Abstract
Pain management in the United States reflects attitudes to those in pain. Increased numbers of disabled veterans in the 1940s to 1960s led to an increased focus on pain and its treatment. The view of the person in pain has moved back and forth between a physiological construct to an individual with pain where perception may be related to social, emotional, and cultural factors. Conceptually, pain has both a medical basis and a political context, moving between, for example, objective evidence of disability due to pain and subjective concerns of malingering. In the 20th century, pain management became predominately pharmacologic. Perceptions of undertreatment led to increased use of opioids, at first for those with cancer-related pain and then later for noncancer pain without the multidimensional care that was intended. The increased use was related to exaggerated claims in the medical literature and by the pharmaceutical industry, of a lack of addiction in the setting of noncancer pain for these medications—a claim that was subsequently found to be false and deliberatively deceptive; an epidemic of opioid prescribing began in the 1990s. An alarming rise in deaths due to opioids has led to several efforts to decrease use, both in patients with noncancer conditions and in those with cancer and survivors of cancer.
Keywords: Pain management in the United States, pain and disability in politics in the United States, political impact in the United States on pain management, opioid epidemic, opioid deaths, pain management in patients with cancer, cancer survivorship and pain management
Between 1999 and 2016, more than 630 000 persons in the United States died from drug overdoses—most of these drug-related deaths were due to opioids prescribed for pain.1 From 1999 to 2010, overdose deaths due to opioid pain relievers increased continuously, a time known as the first wave of the opioid epidemic. After this wave, the second and the third waves of opioid overdose deaths due to heroin and illicitly manufactured fentanyl (IMF), respectively, affected the United States significantly.1-6 There was an increase in deaths from 52 404 in 2015 to 72 000 deaths (provisional) by 2017.7-9 A recent suggested revision to the classification of prescription opioid-related deaths removes synthetic opioids (such as fentanyl) from this category to better characterize those deaths as, increasingly, from illicit opioids.
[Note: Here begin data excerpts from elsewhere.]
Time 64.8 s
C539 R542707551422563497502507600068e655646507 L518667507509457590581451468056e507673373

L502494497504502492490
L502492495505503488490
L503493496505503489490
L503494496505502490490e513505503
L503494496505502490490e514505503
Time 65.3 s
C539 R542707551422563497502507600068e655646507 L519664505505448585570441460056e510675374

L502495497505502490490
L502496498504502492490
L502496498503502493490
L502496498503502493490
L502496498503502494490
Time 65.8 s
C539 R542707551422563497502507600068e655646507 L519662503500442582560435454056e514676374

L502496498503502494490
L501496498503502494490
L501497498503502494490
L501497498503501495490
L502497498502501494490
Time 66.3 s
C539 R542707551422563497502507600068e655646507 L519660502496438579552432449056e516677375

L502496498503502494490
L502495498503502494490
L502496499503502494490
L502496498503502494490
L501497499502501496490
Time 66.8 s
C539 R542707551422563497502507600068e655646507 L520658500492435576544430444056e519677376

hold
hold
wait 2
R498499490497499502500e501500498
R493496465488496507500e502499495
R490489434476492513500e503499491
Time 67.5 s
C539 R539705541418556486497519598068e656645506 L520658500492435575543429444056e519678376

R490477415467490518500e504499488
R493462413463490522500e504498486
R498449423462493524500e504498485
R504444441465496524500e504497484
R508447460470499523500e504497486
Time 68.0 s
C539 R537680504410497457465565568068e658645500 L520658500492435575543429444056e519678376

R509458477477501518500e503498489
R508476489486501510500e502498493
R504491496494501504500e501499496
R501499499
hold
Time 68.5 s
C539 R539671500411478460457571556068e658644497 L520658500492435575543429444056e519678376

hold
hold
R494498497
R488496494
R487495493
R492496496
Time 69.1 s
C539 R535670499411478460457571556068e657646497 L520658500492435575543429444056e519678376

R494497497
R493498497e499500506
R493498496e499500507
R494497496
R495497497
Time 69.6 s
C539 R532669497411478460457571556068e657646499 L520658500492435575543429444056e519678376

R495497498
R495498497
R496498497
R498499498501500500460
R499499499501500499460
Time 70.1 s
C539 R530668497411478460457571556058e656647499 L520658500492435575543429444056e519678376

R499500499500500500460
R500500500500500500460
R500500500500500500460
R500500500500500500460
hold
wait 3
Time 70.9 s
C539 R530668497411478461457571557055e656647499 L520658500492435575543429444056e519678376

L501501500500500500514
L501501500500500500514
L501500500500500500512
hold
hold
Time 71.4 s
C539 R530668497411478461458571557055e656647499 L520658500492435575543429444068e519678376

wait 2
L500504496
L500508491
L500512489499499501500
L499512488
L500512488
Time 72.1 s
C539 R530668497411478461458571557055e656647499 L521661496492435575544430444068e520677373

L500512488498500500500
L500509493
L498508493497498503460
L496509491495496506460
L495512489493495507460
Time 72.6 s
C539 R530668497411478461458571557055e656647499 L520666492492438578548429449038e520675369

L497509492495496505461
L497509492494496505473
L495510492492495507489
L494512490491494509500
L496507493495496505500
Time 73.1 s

This reclassification has important implications for strategies to address the problem as we discuss under possible solutions.10 This article reviews the evolution of the understanding of pain and the impact of pain (initially with disability of WW II veterans as the proxy for the subjective symptom of pain) on the political, legal, and regulatory systems in the United States as a template for the increase in use of opioids in the past 2 decades. Finally, we discuss current solutions to the opioid epidemic—guidelines, policies, monitoring and other approaches. Space does not permit an expansion of the sociological background—the article by Dasgupta5 explores these causes of the rise in abuse of both illicit and prescription opioids.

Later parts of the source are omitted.